Day 8 – Arizona and the Hoover Dam

Caution at the Hoover Dam, Dirty Windshield Road Trip

Quick stop at the Hoover Dam on the way to Arizona.


  • 11:55 am Visited the Hoover Dam
  • 1:30 pm Entered Arizona
  • 5:30 pm Reached our destination of Flagstaff Arizona

Our Adventure:

Our trip today started off with no specific plans other than getting to Arizona. As we left Henderson and headed south, we saw a sign of the Hoover Dam, and we decided to make a pit stop.

Lake Mead

Lake Mead, Hoover Dam, Dirty Windshield Road Trip
Lake Mead

As we approached Hoover Dam, we drove by Lake Mead which was a stark contrast from the rest of the Nevada landscape. Lake Mead is simply gorgeous as you approach it. Further approaching the Hoover Dam, you reach where the time zone changes from Pacific to Mountain time and the state changes from Nevada to Arizona. There is a quick safety check stop then you can drive right across the top of the Dam.


  • There is paid parking close to where all of the action is, but a short drive passed you will find free parking.

There is paid parking close to where all of the action is, but a short drive passed you will find free parking.
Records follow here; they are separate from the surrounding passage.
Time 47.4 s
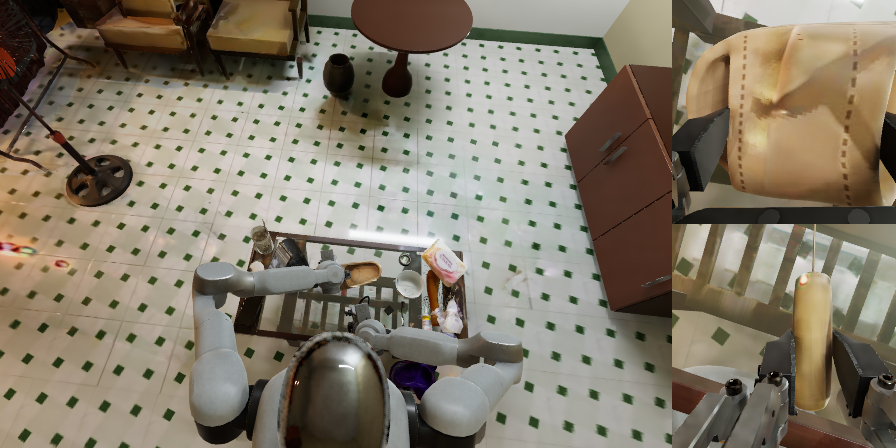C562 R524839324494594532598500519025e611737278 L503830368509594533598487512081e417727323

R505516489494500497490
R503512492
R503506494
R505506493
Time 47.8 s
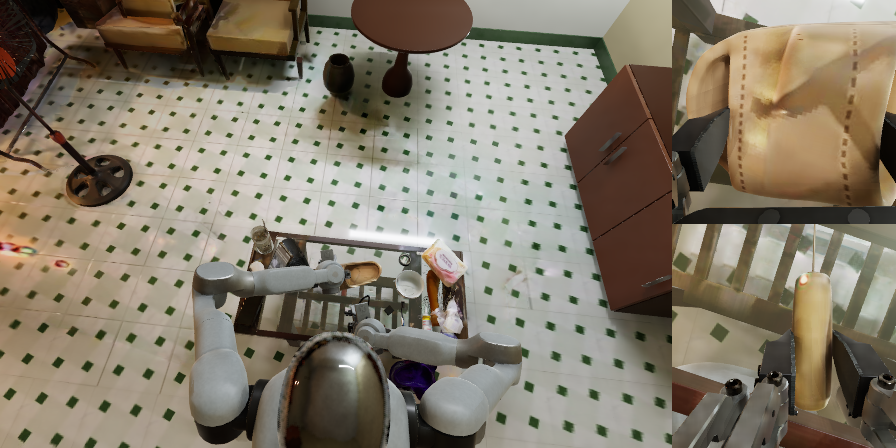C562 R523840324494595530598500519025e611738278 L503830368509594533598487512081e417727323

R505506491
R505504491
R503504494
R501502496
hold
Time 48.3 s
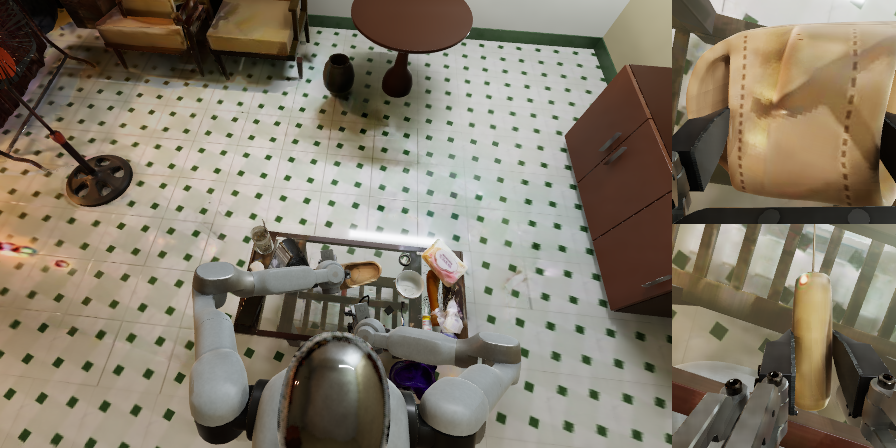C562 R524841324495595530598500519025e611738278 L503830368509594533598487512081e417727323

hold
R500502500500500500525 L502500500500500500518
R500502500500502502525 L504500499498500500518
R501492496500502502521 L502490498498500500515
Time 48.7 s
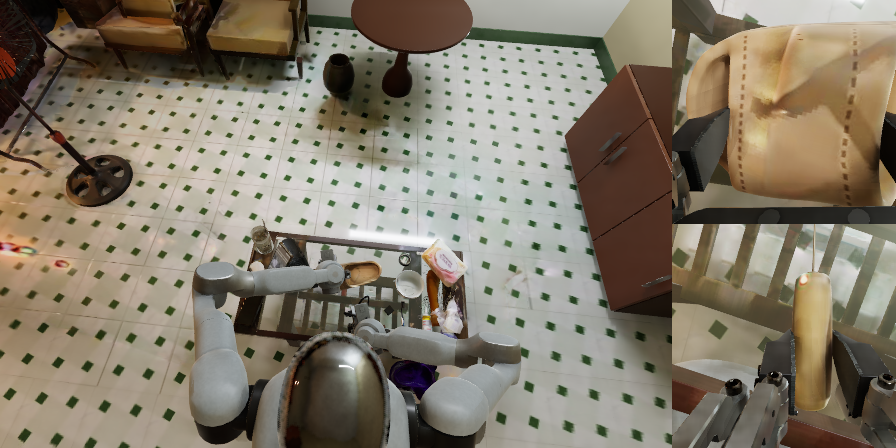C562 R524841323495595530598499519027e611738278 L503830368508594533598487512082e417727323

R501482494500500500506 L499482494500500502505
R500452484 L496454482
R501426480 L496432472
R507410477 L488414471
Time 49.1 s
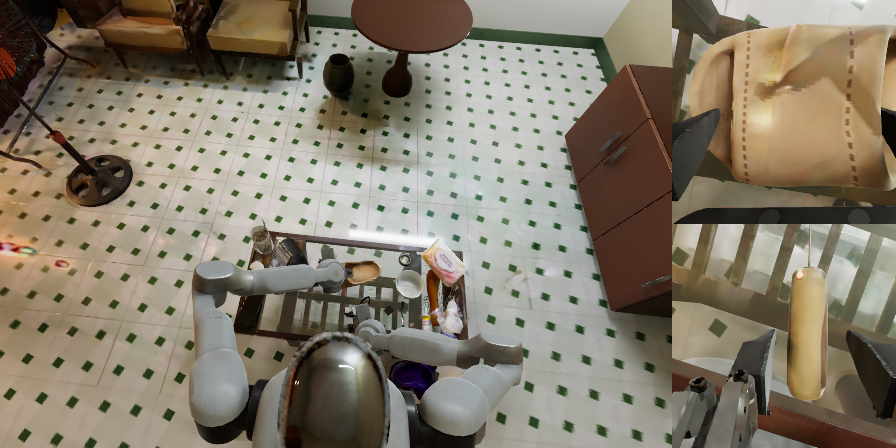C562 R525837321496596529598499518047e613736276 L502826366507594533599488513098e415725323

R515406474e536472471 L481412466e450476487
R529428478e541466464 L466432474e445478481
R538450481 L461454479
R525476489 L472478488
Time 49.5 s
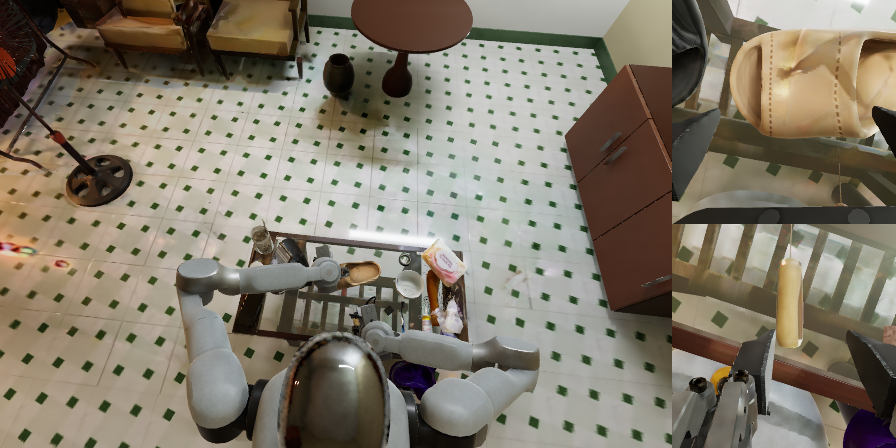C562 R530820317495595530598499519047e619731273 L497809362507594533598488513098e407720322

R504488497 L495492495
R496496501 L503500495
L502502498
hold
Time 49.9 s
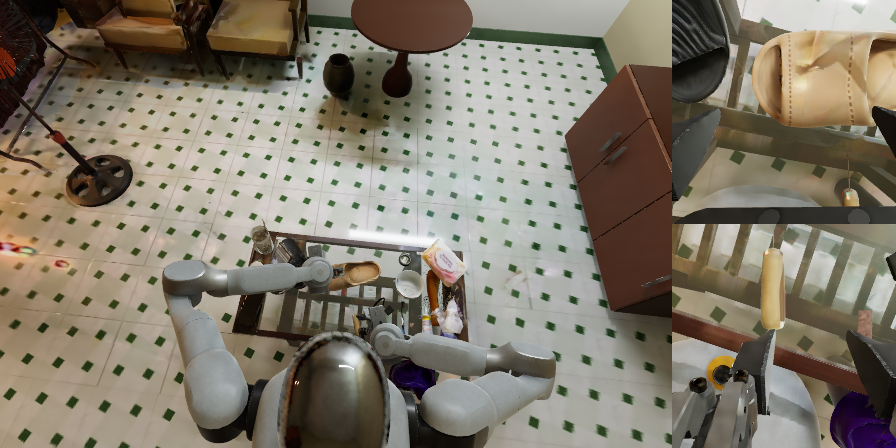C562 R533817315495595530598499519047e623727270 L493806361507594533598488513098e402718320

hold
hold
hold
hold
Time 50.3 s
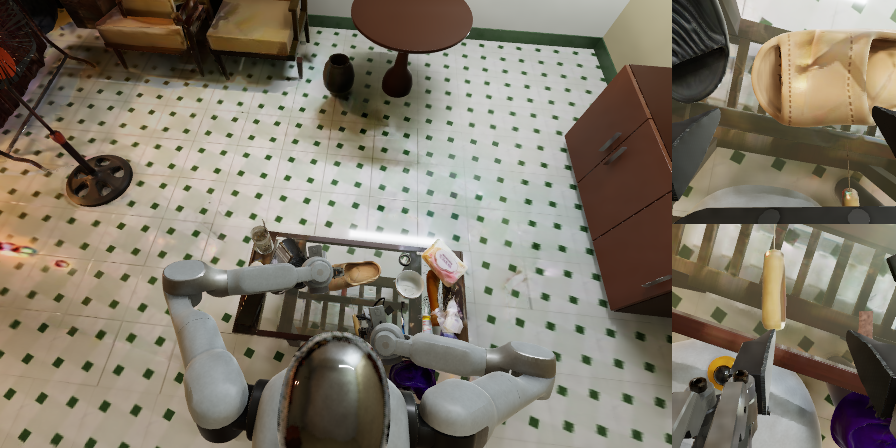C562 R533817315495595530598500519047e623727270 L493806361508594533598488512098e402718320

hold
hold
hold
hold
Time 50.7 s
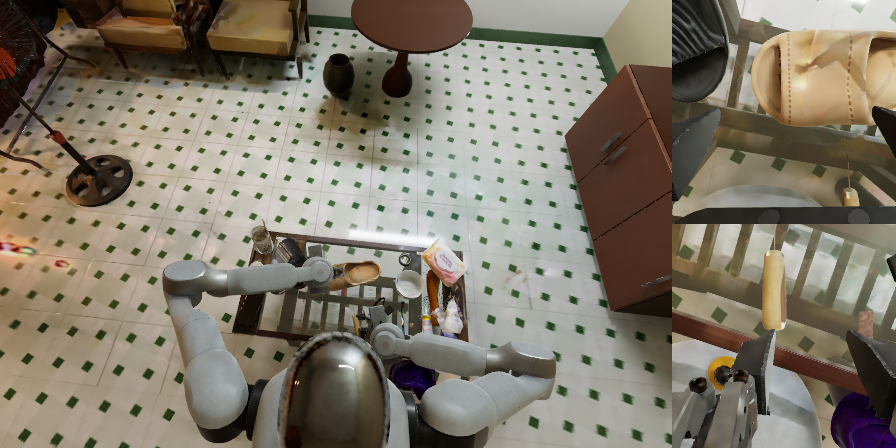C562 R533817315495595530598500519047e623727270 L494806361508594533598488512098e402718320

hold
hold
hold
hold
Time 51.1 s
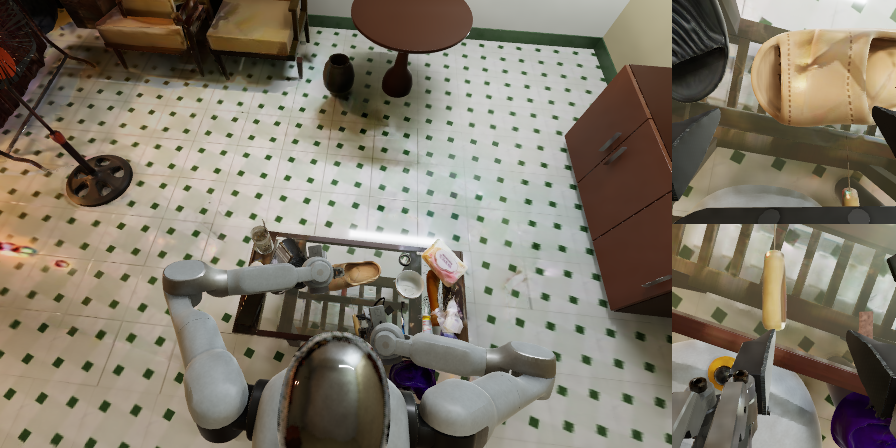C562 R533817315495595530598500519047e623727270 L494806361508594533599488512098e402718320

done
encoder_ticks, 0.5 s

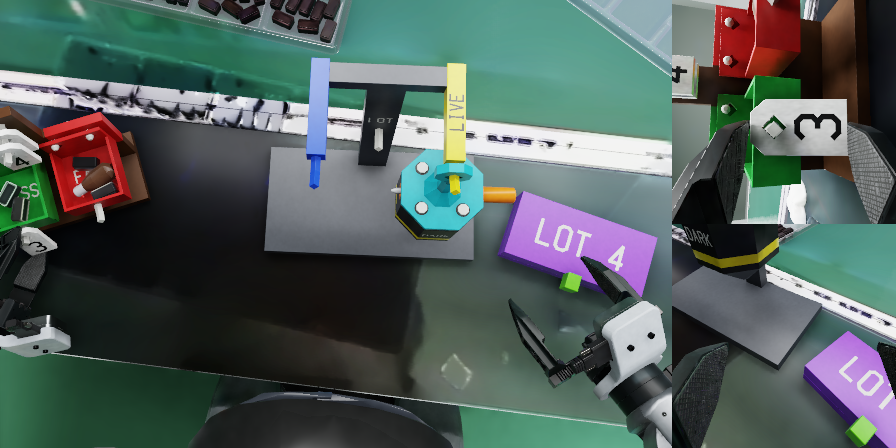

Today there were a lot of super cars and various types of motorcycles visiting for an added bonus.

Hoover Dam

The first thing you notice as you drive along the path are these two massive statutes that kind of have an Egyptian vibe. I’m going to research these a bit further after vacation and add some information. Next, you see that there is a lot of brass or gold plating on doors and signs in the area. Overall, you realize that the building of this Dam was a massive undertaking.

Size and Scale

The shear size and scale of the Dam must be seen to be appreciated. The Hoover Dam was constructed over the course of four years in the sweltering desert heat. It is said that dozens of men died during the building suffering from heat related issues.

Mike O'Callahan-Pat Tillman Memorial Bridge
Mike O’Callahan-Pat Tillman Memorial Bridge

So many Benefit From the Hoover Dam

The Hoover Dam is very important to not only the SouthWest, but the entire United States. Since it’s completion in the 1930s, the electricity generated at this Dam provides power to Nevada, Arizona, and parts of California. Los Angeles would not have been able to grow as large and as quickly had it not been for this. Additionally, the Dam provides the local areas with water. This water is used to irrigate farms that provide 80% of the United States’ winter fruits and vegetables.

Power Plant
Power Plant

The money collected for electricity, water, parking, and tours allows the Hoover Dam to be self sustained financially. This means that tax dollars are not needed to fund the Dam saving the American taxpayers year after year.

If you are ever in the Nevada area, I do recommend visiting the Hoover Dam. Again, it must be seen to be fully appreciated.

Driving to Flagstaff, Arizona

Arizona Highway
Arizona Highway

The remainder of our day consisted of driving to Flagstaff where we will spend the next 2-3 nights. There was a 6-7 mile section of roadwork that delayed us over an hour, but otherwise, the trip down was smooth sailing. Arizona is much greener than I expected. Flagstaff itself is a gorgeous and adorable town. I am glad we arbitrarily picked this location. Tomorrow, we plan to visit the Grand Canyon and drive on the famous Route 66.